The YH66-RS07020 gene is a gene for encoding YH66-RS07020 protein; the YH66-RS07020 protein is a protein shown in a sequence 3 in a sequence table;

The substance for inhibiting YH66-RS07020 gene expression is a DNA molecule shown in a sequence 5 of a sequence table or a recombinant plasmid with the DNA molecule shown in the sequence 5 of the sequence table;

or the substance for inhibiting YH66-RS07020 gene expression is a DNA molecule shown in a sequence 8 of a sequence table or a recombinant plasmid with the DNA molecule shown in the sequence 8 of the sequence table;

the bacteria are corynebacterium glutamicum CGMCC21260.

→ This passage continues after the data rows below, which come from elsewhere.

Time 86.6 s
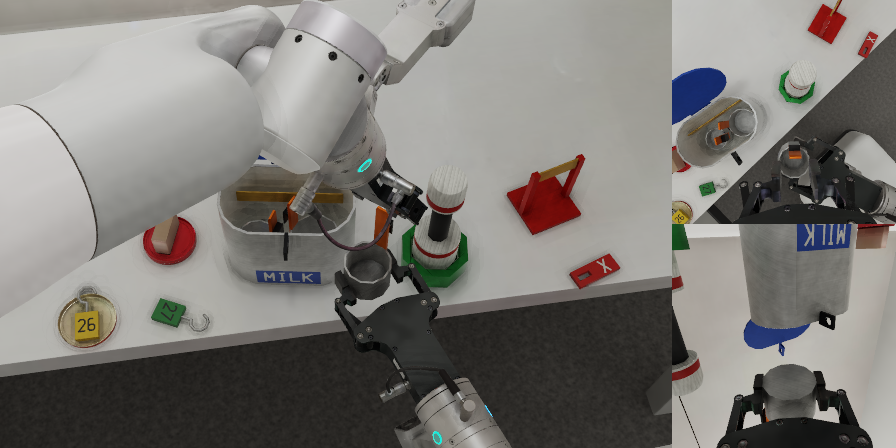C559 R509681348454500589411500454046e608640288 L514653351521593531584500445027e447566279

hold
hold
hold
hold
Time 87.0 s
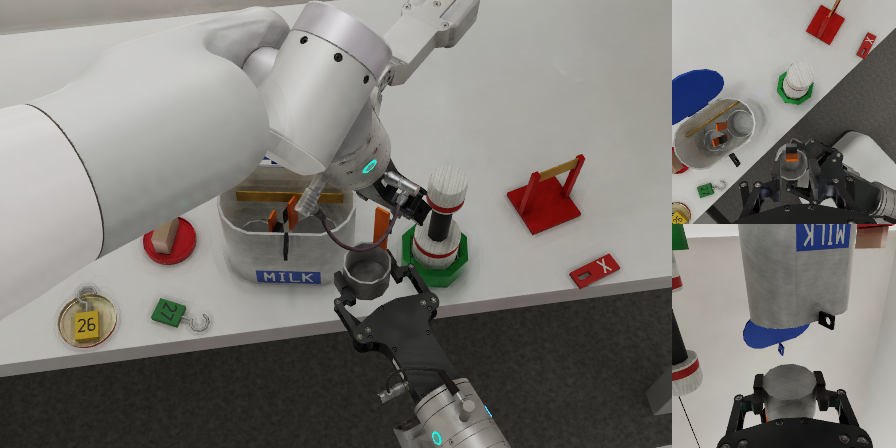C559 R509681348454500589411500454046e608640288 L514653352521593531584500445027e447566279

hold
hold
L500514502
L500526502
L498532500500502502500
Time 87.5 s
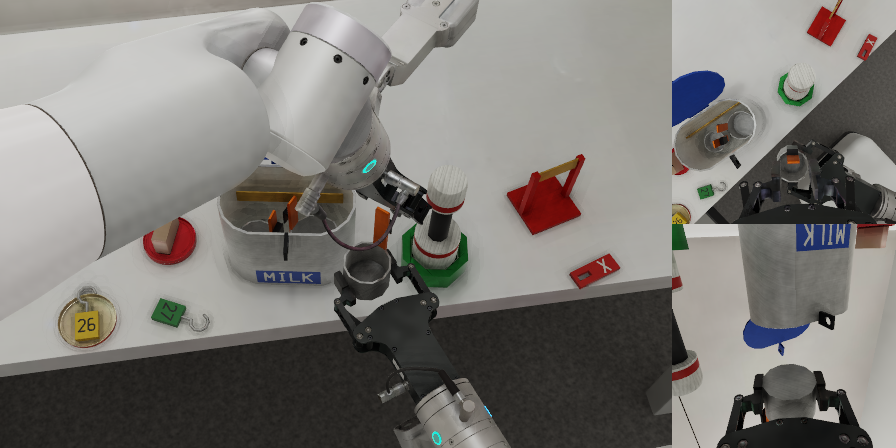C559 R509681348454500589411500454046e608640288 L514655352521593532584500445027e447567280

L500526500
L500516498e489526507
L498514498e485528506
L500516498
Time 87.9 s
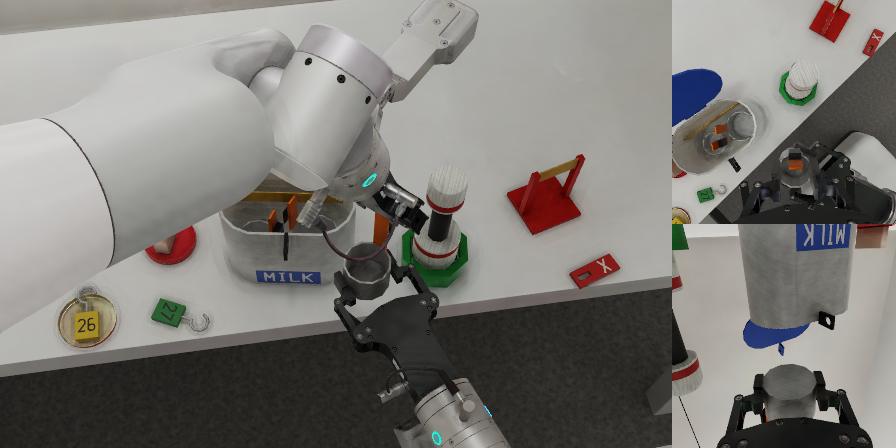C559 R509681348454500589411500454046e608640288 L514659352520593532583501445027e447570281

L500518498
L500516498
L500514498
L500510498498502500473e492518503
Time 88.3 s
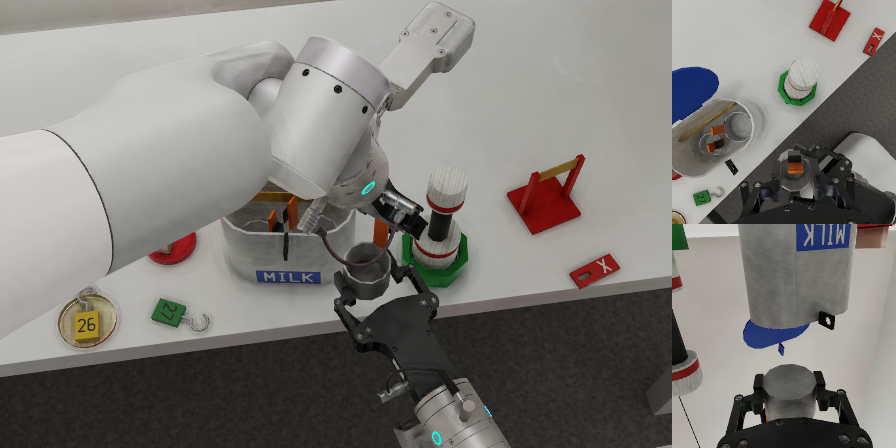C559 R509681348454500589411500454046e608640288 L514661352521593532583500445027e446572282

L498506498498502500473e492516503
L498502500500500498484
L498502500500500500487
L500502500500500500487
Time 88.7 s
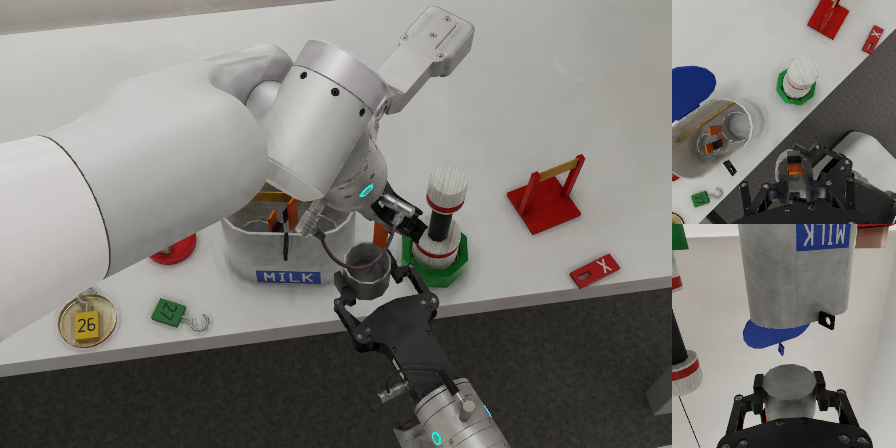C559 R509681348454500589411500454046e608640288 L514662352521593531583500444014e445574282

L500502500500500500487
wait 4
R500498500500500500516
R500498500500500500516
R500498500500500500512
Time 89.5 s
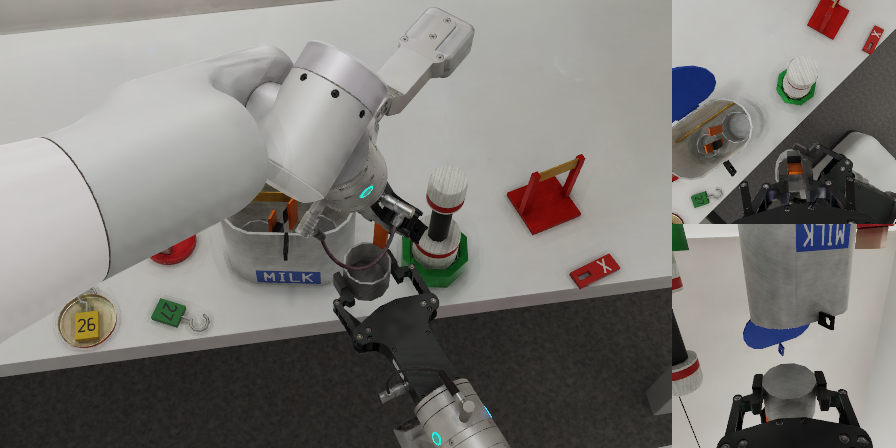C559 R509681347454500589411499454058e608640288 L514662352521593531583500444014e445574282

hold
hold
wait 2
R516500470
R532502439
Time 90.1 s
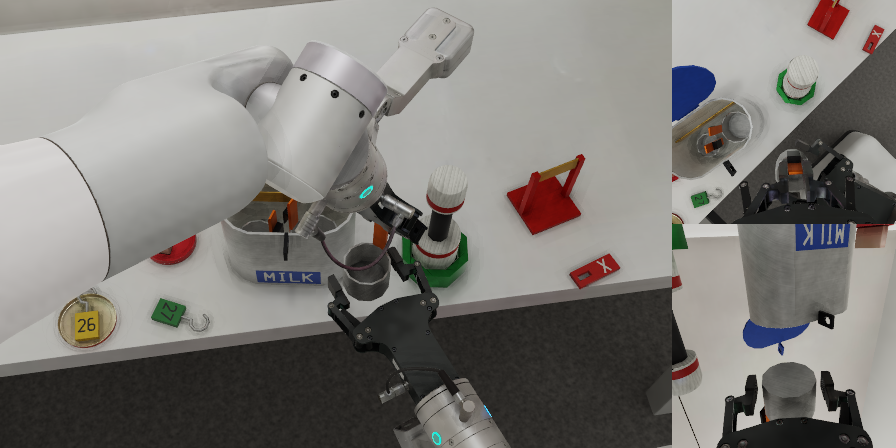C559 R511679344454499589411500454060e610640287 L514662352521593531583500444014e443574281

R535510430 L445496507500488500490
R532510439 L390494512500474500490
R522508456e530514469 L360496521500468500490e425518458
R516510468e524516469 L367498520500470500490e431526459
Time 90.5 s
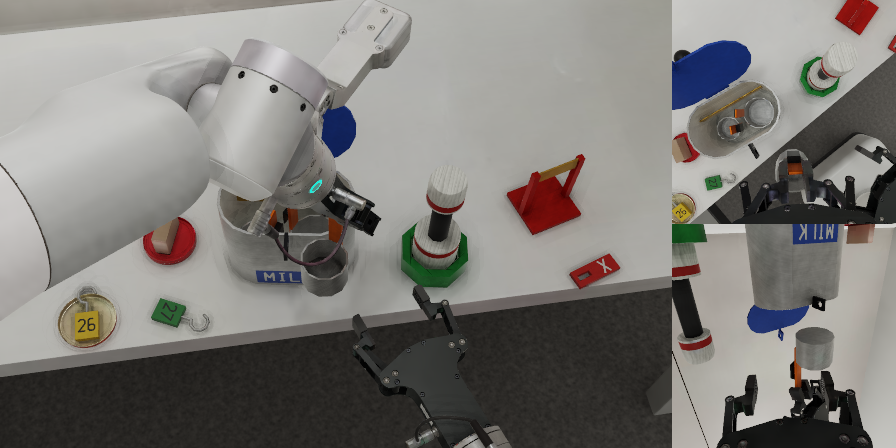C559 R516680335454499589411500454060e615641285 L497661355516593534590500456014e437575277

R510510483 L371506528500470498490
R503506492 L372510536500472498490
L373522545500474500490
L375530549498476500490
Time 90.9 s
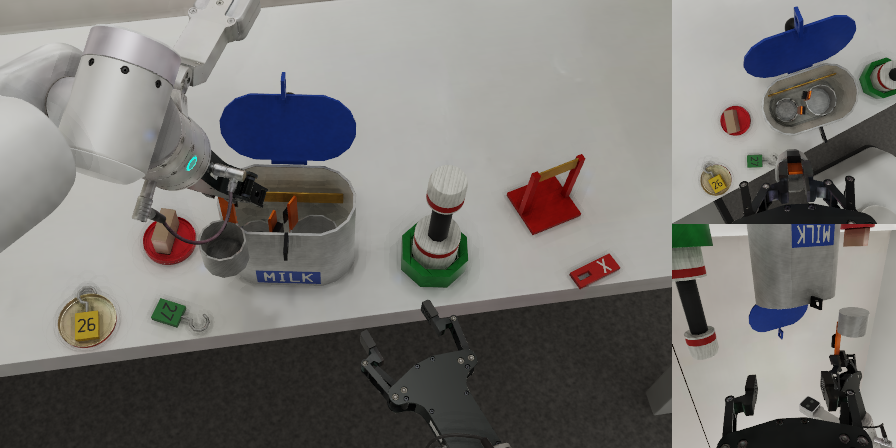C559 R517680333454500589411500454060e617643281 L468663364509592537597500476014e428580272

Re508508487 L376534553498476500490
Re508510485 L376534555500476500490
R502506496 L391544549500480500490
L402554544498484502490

2. A recombinant bacterium is obtained by inhibiting YH66-RS07020 gene expression in bacteria; the YH66-RS07020 gene is the YH66-RS07020 gene in claim 1;

The YH66-RS07020 gene in the inhibiting bacteria is expressed as a YH66-RS07020 gene in the knocked-out bacteria or a YH66-RS07020 gene in the mutant bacteria;

the YH66-RS07020 gene in the knocked-out bacteria is as follows: a DNA molecule shown in a sequence 4 of a deletion sequence table in bacterial genome DNA;

The YH66-RS07020 gene in the mutant bacteria is as follows: mutating the codon of the 84 th amino acid residue of YH66-RS07020 protein coded in bacterial genome DNA from the codon of A to the codon of V;

the bacteria are corynebacterium glutamicum CGMCC21260.

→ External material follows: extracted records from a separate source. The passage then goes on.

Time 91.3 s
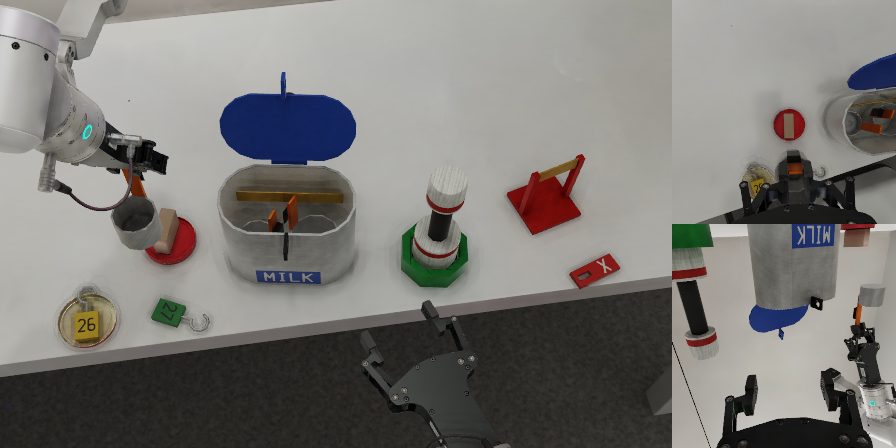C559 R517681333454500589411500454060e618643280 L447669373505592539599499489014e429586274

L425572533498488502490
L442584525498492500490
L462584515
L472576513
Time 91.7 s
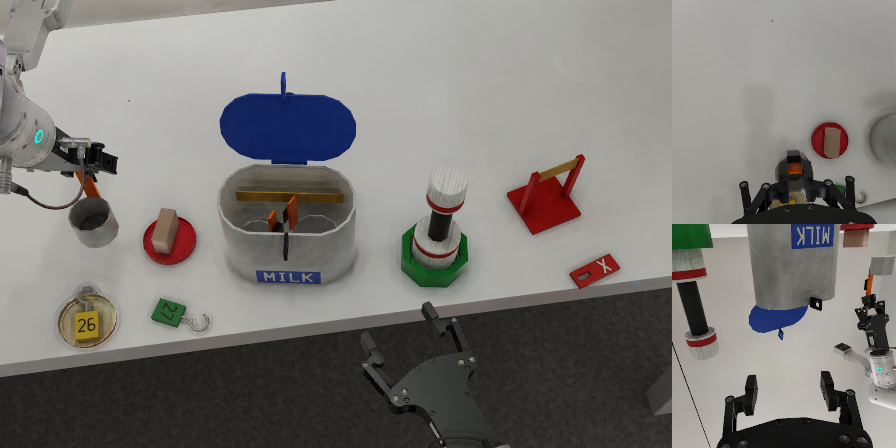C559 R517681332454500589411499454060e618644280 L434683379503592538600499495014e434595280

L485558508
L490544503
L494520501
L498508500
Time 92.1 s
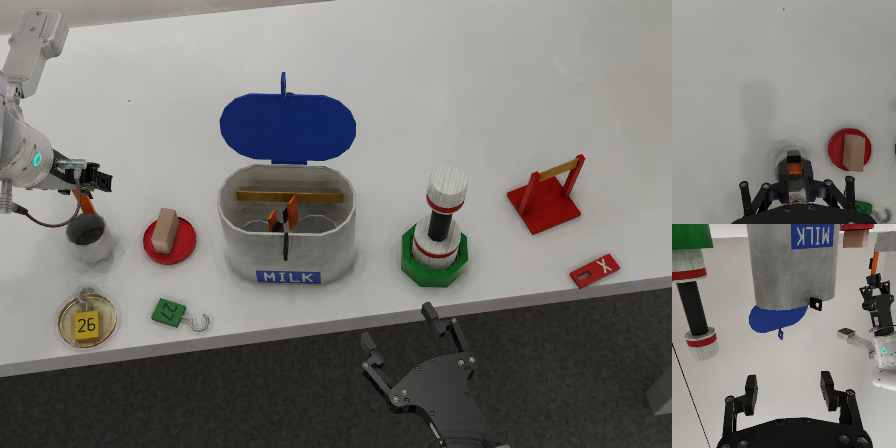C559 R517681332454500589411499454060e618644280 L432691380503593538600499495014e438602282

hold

3. The use of the recombinant bacterium according to claim 2 for the preparation of valine.

4. A process for preparing valine comprising the steps of: fermenting the recombinant bacterium of claim 2.

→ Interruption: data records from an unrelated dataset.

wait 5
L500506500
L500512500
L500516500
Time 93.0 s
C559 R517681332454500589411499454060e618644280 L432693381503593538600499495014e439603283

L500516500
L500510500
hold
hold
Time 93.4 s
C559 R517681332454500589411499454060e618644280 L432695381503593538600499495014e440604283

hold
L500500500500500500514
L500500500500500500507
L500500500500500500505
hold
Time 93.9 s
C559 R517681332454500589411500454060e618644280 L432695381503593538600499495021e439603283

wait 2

5. A method for increasing valine production of a bacterium comprising the steps of: inhibiting YH66-RS07020 gene expression in bacteria;

the YH66-RS07020 gene is the YH66-RS07020 gene in claim 1;

The YH66-RS07020 gene in the inhibiting bacteria is expressed as a YH66-RS07020 gene in the knocked-out bacteria or a YH66-RS07020 gene in the mutant bacteria;

the YH66-RS07020 gene in the knocked-out bacteria is as follows: a DNA molecule shown in a sequence 4 of a deletion sequence table in bacterial genome DNA;

The YH66-RS07020 gene in the mutant bacteria is as follows: mutating the codon of the 84 th amino acid residue of YH66-RS07020 protein coded in bacterial genome DNA from the codon of A to the codon of V;

the bacteria are corynebacterium glutamicum CGMCC21260.